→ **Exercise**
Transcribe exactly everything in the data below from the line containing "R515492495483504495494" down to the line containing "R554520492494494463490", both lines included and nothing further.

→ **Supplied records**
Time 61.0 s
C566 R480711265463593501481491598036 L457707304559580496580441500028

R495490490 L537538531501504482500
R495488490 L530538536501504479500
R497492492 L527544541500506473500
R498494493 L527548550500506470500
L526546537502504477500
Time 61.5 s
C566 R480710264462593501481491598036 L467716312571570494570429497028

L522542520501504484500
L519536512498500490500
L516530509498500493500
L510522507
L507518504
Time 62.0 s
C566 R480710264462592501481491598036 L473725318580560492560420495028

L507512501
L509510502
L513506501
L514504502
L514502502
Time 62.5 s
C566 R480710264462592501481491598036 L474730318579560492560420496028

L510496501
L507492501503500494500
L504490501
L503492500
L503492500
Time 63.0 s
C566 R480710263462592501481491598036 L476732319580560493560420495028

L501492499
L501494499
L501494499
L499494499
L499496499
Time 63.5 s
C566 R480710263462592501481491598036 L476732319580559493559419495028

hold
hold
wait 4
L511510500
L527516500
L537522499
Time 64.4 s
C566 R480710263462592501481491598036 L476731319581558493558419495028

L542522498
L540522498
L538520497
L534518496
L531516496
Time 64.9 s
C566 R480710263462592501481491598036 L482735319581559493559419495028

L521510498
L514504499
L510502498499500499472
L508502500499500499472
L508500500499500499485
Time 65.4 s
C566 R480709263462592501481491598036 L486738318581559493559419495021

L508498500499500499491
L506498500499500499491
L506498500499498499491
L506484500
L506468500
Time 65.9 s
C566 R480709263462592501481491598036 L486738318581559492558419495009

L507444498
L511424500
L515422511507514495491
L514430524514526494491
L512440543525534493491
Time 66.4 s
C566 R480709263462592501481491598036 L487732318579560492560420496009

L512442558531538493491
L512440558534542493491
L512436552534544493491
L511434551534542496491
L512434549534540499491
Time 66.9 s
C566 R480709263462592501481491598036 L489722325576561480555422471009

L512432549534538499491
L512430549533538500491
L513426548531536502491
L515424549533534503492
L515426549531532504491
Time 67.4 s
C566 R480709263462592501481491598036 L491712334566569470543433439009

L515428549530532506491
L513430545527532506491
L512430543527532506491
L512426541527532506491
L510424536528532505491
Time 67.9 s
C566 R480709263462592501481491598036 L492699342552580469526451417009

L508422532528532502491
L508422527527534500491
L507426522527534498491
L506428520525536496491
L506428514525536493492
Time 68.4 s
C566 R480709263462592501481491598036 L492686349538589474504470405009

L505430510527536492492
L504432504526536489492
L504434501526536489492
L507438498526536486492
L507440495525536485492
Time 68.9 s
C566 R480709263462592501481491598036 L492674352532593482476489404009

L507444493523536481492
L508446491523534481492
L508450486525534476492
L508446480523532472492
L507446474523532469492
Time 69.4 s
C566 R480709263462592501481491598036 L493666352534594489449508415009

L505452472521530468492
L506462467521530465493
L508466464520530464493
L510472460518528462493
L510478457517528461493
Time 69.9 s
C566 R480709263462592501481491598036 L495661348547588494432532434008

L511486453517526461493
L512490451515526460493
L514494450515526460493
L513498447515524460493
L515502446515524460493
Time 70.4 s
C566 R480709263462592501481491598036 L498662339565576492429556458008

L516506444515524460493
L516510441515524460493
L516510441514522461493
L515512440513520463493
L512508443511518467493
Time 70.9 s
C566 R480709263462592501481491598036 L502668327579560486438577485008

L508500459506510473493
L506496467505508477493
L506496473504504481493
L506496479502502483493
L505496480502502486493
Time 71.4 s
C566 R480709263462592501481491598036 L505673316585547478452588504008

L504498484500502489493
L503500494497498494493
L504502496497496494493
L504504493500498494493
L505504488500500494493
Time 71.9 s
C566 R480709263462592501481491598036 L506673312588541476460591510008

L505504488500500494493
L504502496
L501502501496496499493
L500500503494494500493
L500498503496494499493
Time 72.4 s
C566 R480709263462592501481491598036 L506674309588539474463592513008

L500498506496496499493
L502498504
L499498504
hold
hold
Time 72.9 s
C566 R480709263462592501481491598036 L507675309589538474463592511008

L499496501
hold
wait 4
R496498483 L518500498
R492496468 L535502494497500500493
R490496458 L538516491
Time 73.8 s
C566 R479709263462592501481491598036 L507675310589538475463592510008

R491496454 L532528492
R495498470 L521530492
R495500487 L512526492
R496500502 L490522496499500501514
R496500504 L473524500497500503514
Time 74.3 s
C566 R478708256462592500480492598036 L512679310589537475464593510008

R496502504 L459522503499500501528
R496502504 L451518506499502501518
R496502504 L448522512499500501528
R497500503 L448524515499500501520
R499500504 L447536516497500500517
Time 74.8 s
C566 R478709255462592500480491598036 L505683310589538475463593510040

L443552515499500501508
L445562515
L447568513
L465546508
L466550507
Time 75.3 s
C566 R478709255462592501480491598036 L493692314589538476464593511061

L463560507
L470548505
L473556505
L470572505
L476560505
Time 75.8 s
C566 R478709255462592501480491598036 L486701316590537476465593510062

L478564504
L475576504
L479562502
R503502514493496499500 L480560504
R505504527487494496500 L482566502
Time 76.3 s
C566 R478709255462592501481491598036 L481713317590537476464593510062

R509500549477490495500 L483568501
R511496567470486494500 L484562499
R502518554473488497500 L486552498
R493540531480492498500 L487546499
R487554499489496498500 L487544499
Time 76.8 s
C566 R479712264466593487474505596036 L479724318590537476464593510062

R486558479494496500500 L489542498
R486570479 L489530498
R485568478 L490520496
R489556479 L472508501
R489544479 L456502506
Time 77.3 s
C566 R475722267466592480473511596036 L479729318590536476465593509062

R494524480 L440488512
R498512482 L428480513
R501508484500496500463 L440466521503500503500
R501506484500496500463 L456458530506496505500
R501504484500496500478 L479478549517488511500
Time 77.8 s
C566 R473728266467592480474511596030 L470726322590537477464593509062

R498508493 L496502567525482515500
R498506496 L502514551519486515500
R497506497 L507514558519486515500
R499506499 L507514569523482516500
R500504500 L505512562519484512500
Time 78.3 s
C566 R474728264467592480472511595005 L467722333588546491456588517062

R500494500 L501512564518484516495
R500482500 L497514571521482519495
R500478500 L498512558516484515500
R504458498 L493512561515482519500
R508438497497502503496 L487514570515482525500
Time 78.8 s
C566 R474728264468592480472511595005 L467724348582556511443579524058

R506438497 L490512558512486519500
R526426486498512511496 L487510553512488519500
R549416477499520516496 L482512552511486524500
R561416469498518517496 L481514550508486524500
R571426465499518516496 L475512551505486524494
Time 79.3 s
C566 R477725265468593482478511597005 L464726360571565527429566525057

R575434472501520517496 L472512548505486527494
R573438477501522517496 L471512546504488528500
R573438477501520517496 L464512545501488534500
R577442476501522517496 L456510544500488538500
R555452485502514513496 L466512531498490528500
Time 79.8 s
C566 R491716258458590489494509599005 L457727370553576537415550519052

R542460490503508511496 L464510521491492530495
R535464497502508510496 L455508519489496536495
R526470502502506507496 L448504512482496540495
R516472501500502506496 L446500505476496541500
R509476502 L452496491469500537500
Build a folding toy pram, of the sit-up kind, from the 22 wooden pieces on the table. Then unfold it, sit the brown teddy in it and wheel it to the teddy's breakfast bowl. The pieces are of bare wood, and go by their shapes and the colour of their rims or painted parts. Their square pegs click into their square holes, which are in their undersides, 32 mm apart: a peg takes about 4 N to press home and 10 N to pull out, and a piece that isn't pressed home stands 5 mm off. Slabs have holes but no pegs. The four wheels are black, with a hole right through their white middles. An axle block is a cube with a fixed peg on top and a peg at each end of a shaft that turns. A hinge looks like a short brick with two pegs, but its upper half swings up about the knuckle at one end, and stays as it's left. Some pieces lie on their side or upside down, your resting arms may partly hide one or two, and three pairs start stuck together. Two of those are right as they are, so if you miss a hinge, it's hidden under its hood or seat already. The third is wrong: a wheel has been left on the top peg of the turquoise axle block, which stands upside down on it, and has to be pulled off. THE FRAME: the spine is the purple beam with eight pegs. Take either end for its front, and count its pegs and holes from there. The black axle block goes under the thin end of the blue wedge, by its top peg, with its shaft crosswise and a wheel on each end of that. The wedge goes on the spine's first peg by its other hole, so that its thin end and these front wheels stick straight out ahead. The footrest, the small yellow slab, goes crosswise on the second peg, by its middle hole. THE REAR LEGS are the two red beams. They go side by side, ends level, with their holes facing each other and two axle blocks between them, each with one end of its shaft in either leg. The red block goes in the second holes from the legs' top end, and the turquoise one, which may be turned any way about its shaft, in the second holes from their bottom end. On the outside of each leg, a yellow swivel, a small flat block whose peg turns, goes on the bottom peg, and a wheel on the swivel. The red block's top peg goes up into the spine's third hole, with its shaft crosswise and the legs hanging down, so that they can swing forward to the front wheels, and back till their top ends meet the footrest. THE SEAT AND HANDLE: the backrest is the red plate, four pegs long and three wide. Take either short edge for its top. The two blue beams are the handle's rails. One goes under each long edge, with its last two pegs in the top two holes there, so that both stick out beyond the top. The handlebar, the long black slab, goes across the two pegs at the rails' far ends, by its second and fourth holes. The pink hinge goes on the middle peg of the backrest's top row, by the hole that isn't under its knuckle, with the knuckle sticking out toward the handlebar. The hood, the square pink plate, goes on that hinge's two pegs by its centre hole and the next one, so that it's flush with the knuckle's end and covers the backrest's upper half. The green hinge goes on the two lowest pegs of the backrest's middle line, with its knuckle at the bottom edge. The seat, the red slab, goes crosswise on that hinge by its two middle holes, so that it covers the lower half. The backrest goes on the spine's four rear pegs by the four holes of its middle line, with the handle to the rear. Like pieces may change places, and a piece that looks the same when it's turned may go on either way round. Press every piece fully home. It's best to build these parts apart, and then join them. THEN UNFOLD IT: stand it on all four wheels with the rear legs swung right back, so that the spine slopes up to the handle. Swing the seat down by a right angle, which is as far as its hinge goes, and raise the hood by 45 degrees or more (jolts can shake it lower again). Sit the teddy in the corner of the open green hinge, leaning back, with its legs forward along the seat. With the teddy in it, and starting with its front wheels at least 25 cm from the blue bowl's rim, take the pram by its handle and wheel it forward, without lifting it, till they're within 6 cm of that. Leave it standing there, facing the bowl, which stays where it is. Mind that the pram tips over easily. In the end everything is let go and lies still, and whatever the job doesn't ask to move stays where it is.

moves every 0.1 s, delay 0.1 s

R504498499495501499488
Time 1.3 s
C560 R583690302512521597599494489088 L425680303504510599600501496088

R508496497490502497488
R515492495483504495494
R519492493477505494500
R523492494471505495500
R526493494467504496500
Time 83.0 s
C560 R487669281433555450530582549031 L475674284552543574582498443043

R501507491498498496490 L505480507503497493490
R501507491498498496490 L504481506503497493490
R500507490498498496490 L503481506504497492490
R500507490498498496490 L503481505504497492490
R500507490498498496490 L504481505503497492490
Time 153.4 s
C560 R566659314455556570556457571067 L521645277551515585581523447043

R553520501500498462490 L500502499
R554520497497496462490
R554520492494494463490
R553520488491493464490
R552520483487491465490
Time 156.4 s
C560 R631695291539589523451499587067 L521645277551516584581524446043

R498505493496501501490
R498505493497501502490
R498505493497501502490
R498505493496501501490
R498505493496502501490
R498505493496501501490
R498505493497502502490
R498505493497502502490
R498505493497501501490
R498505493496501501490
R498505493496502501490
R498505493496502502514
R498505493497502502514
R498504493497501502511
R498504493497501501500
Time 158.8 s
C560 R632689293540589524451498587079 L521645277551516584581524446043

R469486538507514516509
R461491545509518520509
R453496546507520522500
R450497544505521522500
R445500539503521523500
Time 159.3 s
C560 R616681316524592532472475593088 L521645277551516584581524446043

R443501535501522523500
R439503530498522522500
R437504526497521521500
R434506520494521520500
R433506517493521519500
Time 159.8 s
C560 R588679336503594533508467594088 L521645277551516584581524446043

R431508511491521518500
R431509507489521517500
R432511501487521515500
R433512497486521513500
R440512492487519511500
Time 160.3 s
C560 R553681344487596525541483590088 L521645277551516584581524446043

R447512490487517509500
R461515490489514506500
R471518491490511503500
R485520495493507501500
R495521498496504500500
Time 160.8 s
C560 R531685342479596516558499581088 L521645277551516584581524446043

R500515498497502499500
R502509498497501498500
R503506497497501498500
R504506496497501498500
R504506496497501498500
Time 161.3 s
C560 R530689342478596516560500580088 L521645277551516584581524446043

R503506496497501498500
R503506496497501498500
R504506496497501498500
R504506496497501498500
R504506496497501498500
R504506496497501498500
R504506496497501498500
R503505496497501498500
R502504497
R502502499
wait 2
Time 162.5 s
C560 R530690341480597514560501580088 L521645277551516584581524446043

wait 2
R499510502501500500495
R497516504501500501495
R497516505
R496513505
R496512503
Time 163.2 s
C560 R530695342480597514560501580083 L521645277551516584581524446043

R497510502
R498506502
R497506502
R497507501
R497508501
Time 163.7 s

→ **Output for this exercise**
R515492495483504495494
R519492493477505494500
R523492494471505495500
R526493494467504496500
Time 83.0 s
C560 R487669281433555450530582549031 L475674284552543574582498443043

R501507491498498496490 L505480507503497493490
R501507491498498496490 L504481506503497493490
R500507490498498496490 L503481506504497492490
R500507490498498496490 L503481505504497492490
R500507490498498496490 L504481505503497492490
Time 153.4 s
C560 R566659314455556570556457571067 L521645277551515585581523447043

R553520501500498462490 L500502499
R554520497497496462490
R554520492494494463490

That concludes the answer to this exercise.